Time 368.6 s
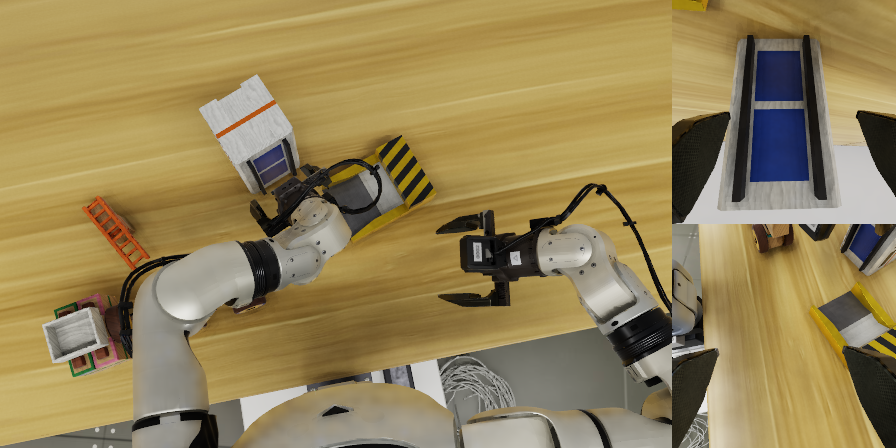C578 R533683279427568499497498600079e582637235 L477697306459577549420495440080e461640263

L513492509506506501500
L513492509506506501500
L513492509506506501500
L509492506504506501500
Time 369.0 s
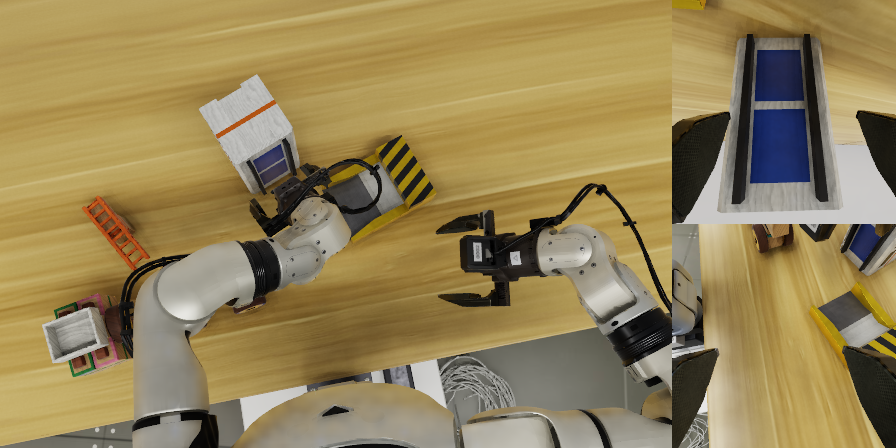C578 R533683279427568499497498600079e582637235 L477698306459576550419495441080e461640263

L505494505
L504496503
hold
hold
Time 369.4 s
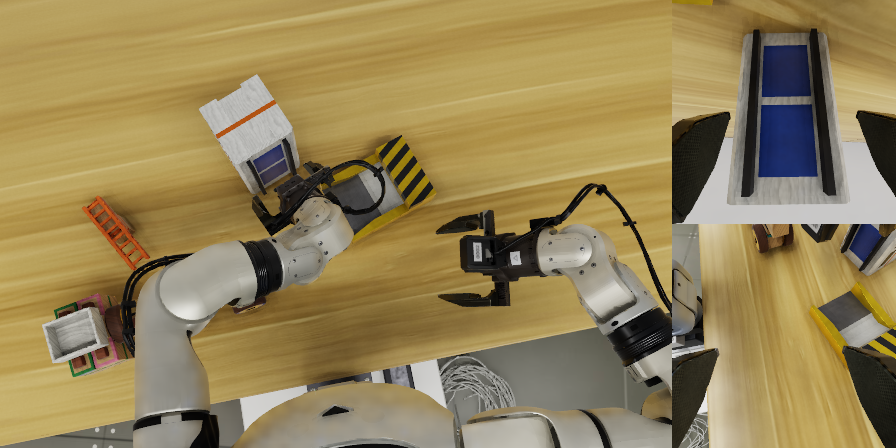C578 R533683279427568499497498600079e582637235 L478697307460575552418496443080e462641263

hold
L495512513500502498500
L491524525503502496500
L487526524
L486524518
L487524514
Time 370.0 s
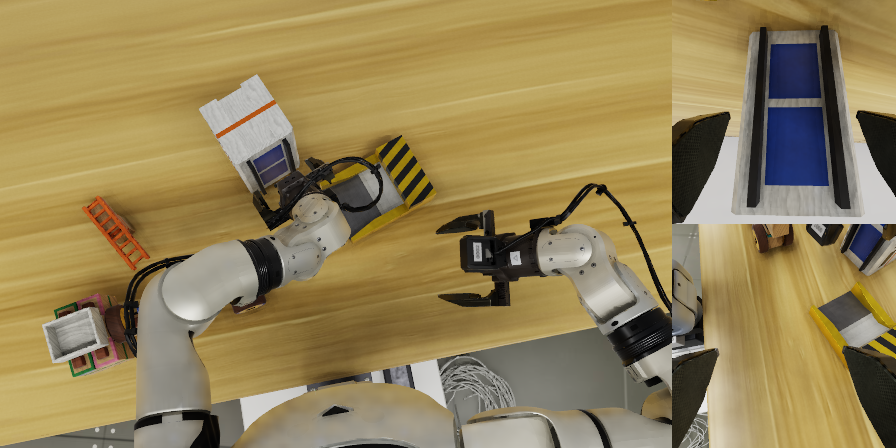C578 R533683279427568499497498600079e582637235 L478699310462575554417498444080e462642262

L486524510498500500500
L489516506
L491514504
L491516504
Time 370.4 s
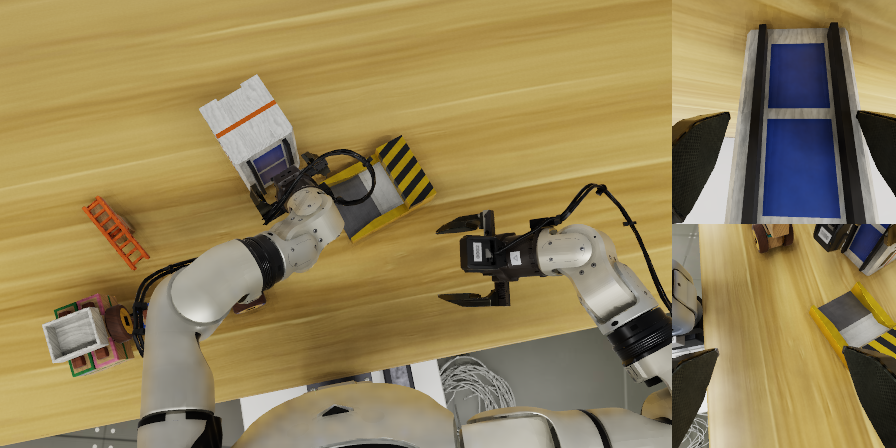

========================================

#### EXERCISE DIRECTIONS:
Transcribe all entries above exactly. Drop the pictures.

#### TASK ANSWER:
Time 368.6 s
C578 R533683279427568499497498600079e582637235 L477697306459577549420495440080e461640263

L513492509506506501500
L513492509506506501500
L513492509506506501500
L509492506504506501500
Time 369.0 s
C578 R533683279427568499497498600079e582637235 L477698306459576550419495441080e461640263

L505494505
L504496503
hold
hold
Time 369.4 s
C578 R533683279427568499497498600079e582637235 L478697307460575552418496443080e462641263

hold
L495512513500502498500
L491524525503502496500
L487526524
L486524518
L487524514
Time 370.0 s
C578 R533683279427568499497498600079e582637235 L478699310462575554417498444080e462642262

L486524510498500500500
L489516506
L491514504
L491516504
Time 370.4 s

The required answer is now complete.